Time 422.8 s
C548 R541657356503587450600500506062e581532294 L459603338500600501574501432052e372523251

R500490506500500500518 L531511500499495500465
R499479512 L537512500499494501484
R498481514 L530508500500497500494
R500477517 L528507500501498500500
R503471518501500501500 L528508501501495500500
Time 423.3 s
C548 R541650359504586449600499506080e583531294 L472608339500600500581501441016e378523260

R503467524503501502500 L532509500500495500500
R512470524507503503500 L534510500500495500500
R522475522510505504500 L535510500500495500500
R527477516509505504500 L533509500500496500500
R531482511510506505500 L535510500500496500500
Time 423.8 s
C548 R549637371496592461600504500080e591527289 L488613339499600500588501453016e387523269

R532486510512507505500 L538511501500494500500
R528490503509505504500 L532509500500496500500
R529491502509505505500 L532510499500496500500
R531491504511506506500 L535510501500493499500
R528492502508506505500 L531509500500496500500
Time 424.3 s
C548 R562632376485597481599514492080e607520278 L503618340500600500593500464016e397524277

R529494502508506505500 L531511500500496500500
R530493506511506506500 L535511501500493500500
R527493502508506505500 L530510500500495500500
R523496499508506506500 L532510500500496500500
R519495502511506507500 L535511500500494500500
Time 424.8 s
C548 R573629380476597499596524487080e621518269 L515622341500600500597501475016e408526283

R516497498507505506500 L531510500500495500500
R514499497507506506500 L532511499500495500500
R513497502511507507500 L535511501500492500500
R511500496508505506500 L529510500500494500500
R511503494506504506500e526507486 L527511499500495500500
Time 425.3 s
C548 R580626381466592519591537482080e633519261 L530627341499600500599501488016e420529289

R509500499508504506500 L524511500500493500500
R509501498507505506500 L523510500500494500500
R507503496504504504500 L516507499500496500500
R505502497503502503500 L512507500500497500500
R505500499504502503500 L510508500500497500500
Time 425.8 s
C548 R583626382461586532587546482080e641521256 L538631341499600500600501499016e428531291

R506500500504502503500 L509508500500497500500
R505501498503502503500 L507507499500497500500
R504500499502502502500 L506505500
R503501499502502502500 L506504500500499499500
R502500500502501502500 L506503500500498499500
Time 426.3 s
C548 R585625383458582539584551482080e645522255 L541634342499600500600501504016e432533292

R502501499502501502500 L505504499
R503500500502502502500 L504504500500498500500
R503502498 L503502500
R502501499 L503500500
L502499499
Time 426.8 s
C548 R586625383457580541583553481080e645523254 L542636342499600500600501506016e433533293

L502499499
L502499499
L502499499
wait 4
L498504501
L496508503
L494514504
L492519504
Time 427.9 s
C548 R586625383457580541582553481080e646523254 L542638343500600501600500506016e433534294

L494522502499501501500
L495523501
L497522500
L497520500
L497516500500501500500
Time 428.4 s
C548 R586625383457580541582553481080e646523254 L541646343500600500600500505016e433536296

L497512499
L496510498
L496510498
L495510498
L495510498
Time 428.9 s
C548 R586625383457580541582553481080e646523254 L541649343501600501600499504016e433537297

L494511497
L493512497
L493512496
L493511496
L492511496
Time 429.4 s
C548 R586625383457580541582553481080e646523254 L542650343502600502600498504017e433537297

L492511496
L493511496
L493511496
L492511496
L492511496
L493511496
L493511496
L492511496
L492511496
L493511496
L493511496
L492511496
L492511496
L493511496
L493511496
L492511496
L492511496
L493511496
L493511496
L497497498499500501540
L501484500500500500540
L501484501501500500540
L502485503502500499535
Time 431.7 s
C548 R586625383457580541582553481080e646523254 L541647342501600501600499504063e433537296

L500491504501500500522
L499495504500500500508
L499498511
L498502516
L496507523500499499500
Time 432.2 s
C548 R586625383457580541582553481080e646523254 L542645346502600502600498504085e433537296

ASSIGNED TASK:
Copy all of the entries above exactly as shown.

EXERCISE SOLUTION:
Time 422.8 s
C548 R541657356503587450600500506062e581532294 L459603338500600501574501432052e372523251

R500490506500500500518 L531511500499495500465
R499479512 L537512500499494501484
R498481514 L530508500500497500494
R500477517 L528507500501498500500
R503471518501500501500 L528508501501495500500
Time 423.3 s
C548 R541650359504586449600499506080e583531294 L472608339500600500581501441016e378523260

R503467524503501502500 L532509500500495500500
R512470524507503503500 L534510500500495500500
R522475522510505504500 L535510500500495500500
R527477516509505504500 L533509500500496500500
R531482511510506505500 L535510500500496500500
Time 423.8 s
C548 R549637371496592461600504500080e591527289 L488613339499600500588501453016e387523269

R532486510512507505500 L538511501500494500500
R528490503509505504500 L532509500500496500500
R529491502509505505500 L532510499500496500500
R531491504511506506500 L535510501500493499500
R528492502508506505500 L531509500500496500500
Time 424.3 s
C548 R562632376485597481599514492080e607520278 L503618340500600500593500464016e397524277

R529494502508506505500 L531511500500496500500
R530493506511506506500 L535511501500493500500
R527493502508506505500 L530510500500495500500
R523496499508506506500 L532510500500496500500
R519495502511506507500 L535511500500494500500
Time 424.8 s
C548 R573629380476597499596524487080e621518269 L515622341500600500597501475016e408526283

R516497498507505506500 L531510500500495500500
R514499497507506506500 L532511499500495500500
R513497502511507507500 L535511501500492500500
R511500496508505506500 L529510500500494500500
R511503494506504506500e526507486 L527511499500495500500
Time 425.3 s
C548 R580626381466592519591537482080e633519261 L530627341499600500599501488016e420529289

R509500499508504506500 L524511500500493500500
R509501498507505506500 L523510500500494500500
R507503496504504504500 L516507499500496500500
R505502497503502503500 L512507500500497500500
R505500499504502503500 L510508500500497500500
Time 425.8 s
C548 R583626382461586532587546482080e641521256 L538631341499600500600501499016e428531291

R506500500504502503500 L509508500500497500500
R505501498503502503500 L507507499500497500500
R504500499502502502500 L506505500
R503501499502502502500 L506504500500499499500
R502500500502501502500 L506503500500498499500
Time 426.3 s
C548 R585625383458582539584551482080e645522255 L541634342499600500600501504016e432533292

R502501499502501502500 L505504499
R503500500502502502500 L504504500500498500500
R503502498 L503502500
R502501499 L503500500
L502499499
Time 426.8 s
C548 R586625383457580541583553481080e645523254 L542636342499600500600501506016e433533293

L502499499
L502499499
L502499499
wait 4
L498504501
L496508503
L494514504
L492519504
Time 427.9 s
C548 R586625383457580541582553481080e646523254 L542638343500600501600500506016e433534294

L494522502499501501500
L495523501
L497522500
L497520500
L497516500500501500500
Time 428.4 s
C548 R586625383457580541582553481080e646523254 L541646343500600500600500505016e433536296

L497512499
L496510498
L496510498
L495510498
L495510498
Time 428.9 s
C548 R586625383457580541582553481080e646523254 L541649343501600501600499504016e433537297

L494511497
L493512497
L493512496
L493511496
L492511496
Time 429.4 s
C548 R586625383457580541582553481080e646523254 L542650343502600502600498504017e433537297

L492511496
L493511496
L493511496
L492511496
L492511496
L493511496
L493511496
L492511496
L492511496
L493511496
L493511496
L492511496
L492511496
L493511496
L493511496
L492511496
L492511496
L493511496
L493511496
L497497498499500501540
L501484500500500500540
L501484501501500500540
L502485503502500499535
Time 431.7 s
C548 R586625383457580541582553481080e646523254 L541647342501600501600499504063e433537296

L500491504501500500522
L499495504500500500508
L499498511
L498502516
L496507523500499499500
Time 432.2 s
C548 R586625383457580541582553481080e646523254 L542645346502600502600498504085e433537296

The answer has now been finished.